On mars, phase 2 needs `JAX_PLATFORMS=cpu` (see
`upstream-issues/2026-04-rocm-miopen-conv-segv/`). The runner picks
it up from the environment.

## Test cases

| case | axiom probed | tolerance | observed step-2 Δ |
|---|---|---|---|
| `dense` | `dense_has_vjp` + `softmaxCE_grad` | 1e-5 | 2.73e-07 |
| `dense-relu` | `relu_has_vjp` + `vjp_comp` | 1e-5 | 4.77e-07 |
| `conv` | `conv2d_has_vjp` + `flatten_has_vjp` | 1e-5 | 2.24e-07 |
| `convbn` | `convBn_has_vjp` (conv + BN + ReLU) | 1e-4 | 2.18e-06 |
| `conv-pool` | `maxPool_has_vjp` | 1e-3 | 1.18e-04 |
| `residual` | `biPath_has_vjp` (additive fan-in VJP) | 1e-5 | 3.06e-07 |
| `depthwise` | depthwise-conv VJP via `.invertedResidual` | 1e-4 | 1.11e-05 |
| `attention` | ViT block: `patchEmbed` + `transformerBlock_has_vjp_mat` + classifier | 1e-5 | 1.81e-07 |
| `mbconv` | `elemwiseProduct_has_vjp` (SE gate) + MBConv composition | 1e-5 | 1.56e-06 |
| `global-avg-pool` | `globalAvgPool` spatial-mean VJP | 1e-5 | 1.35e-06 |
| `bottleneck` | `.bottleneckBlock` (ResNet-50 1×1-3×3-1×1 + skip) | 1e-4 | 8.78e-06 |
| `mbconv-v3` | `.mbConvV3` with h-swish + h-sigmoid SE | 1e-4 | 5.81e-06 |
| `fused-mbconv` | `.fusedMbConv` (EfficientNet V2 block) | 1e-4 | 8.09e-07 |
| `uib` | `.uib` (MobileNet V4 universal inverted bottleneck) | 1e-4 | 1.13e-05 |

Why tolerances differ:
- Dense / relu / conv: step-2 Δ sits at or below 1 ULP. 1e-5 is comfortable headroom.
- BN: variance reductions over ~100k-element tensors between XLA and
  IREE diverge at the f32-reduction-tree level, pushing step-2 Δ to
  ~1e-6. 1e-4 keeps headroom.
- MaxPool: argmax tiebreaks disagree between XLA and IREE when two
  input elements are equal (common on MNIST's sparse zero pixels),
  routing gradient mass to different input positions. Mathematically
  valid either way but produces ~1e-4 step-2 Δ. 1e-3 keeps headroom.

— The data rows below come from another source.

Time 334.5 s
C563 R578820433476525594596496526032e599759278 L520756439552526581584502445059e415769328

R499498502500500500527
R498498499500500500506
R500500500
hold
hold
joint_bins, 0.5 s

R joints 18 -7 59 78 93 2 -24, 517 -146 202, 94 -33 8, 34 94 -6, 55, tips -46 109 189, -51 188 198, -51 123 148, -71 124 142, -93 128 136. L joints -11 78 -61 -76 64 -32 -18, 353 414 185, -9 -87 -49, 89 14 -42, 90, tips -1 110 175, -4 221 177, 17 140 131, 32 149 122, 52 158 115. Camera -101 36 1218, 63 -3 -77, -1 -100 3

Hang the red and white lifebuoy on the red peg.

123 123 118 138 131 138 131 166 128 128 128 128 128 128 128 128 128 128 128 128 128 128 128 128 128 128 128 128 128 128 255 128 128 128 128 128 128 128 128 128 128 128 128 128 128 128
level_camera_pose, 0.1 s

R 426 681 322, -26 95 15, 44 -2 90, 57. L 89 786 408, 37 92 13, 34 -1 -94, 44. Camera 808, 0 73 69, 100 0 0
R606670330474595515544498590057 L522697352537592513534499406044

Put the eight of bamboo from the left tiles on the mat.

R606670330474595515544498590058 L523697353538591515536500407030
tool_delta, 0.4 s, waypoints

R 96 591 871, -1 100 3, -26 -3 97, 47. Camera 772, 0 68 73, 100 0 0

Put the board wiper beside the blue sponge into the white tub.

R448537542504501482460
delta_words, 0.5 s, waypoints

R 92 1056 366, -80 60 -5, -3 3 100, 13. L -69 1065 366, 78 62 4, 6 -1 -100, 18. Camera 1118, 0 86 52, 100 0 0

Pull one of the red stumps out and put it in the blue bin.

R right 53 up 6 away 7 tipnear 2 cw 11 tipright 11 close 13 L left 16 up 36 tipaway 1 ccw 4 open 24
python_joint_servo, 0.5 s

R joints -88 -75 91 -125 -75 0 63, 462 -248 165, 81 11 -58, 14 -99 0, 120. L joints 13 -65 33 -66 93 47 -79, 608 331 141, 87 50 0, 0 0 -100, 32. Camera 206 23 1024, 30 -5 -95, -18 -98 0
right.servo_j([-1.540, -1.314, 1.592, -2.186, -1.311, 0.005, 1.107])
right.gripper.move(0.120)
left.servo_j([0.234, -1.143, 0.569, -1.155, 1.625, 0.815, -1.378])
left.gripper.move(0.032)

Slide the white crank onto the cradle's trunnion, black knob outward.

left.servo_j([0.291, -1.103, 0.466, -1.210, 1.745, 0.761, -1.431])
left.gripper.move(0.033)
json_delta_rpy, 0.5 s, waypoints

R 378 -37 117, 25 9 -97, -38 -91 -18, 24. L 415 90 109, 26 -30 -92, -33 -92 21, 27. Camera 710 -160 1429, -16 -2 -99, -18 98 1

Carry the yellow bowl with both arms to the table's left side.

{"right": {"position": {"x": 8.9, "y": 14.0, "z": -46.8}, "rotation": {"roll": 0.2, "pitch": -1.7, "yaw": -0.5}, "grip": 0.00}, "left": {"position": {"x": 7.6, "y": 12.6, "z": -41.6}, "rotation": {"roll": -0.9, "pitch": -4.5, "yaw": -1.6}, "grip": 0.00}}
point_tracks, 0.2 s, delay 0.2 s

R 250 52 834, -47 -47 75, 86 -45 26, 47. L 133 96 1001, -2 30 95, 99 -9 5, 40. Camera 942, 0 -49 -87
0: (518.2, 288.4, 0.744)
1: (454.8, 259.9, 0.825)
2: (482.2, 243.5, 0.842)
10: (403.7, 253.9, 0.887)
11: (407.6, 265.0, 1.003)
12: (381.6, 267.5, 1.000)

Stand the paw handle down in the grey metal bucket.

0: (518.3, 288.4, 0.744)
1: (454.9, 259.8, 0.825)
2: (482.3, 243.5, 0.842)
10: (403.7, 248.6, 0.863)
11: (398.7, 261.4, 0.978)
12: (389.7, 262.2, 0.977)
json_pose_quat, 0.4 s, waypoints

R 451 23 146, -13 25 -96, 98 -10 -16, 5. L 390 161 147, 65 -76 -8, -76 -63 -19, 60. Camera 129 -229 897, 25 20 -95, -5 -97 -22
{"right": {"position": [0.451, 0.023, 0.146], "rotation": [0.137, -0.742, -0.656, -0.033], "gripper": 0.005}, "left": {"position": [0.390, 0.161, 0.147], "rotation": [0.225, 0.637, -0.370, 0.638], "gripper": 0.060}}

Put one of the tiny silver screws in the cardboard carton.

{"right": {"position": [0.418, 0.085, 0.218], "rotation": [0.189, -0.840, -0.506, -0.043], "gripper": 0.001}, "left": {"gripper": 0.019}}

More to add: `se_block` (mbConv with SE on), `layernorm` in isolation,
other transformer variants — each requires a matching
`init_params_from_file` extension in `jax/Jax/Codegen.lean` for its
param layout.

## Init heuristic — fixed

Earlier versions of `LeanMlir.SpecHelpers.heInitParams` used a peek-
ahead heuristic to decide whether a rank-1 tensor following a rank-≥2
tensor was a bias (0.0) or the γ of a BN/LN pair (1.0 with next rank-1
as β=0.0). That heuristic misfired on `.patchEmbed` (bias and cls_token
look like a γ/β pair) and at transformer-block boundaries (`Output_b`
and `LN2_γ`, `fc2_b` and `FinalLN_γ`), leading to biases = 1.0 and LN
γ's = 0.0 which collapsed several layers to zero. Both phases saw the
same bug so the oracle still passed, but attention's numerical signal
was degenerate.

`heInitParams` now dispatches per Layer constructor — no shape-peek
heuristic, so the semantics (bias vs γ vs cls_token) are unambiguous.
`attention` step-2 Δ tightened from 6.85e-07 to 1.81e-07 after the fix:
we're now verifying a non-degenerate transformer forward pass, and it
still agrees with JAX autodiff at 1 ULP.

All non-ViT cases produce byte-identical init as before the fix — the
peek-ahead happened to work correctly for conv+BN layouts and was only
wrong at patchEmbed / transformer boundaries.

## Adding a case

1. Create `Main<CaseName>.lean` at repo root (phase 3) and
   `jax/Main<CaseName>.lean` (phase 2) with the same NetSpec + cfg.
   Keep the cfg minimal — no cosine, no warmup, no wd, no augment,
   `batchSize := 4`, `epochs := 1`.
2. Add `lean_exe` entries for each binary to the two lakefiles.
3. Add the case name to the default loop in `run.sh`.
4. Document expected tolerance in the table above.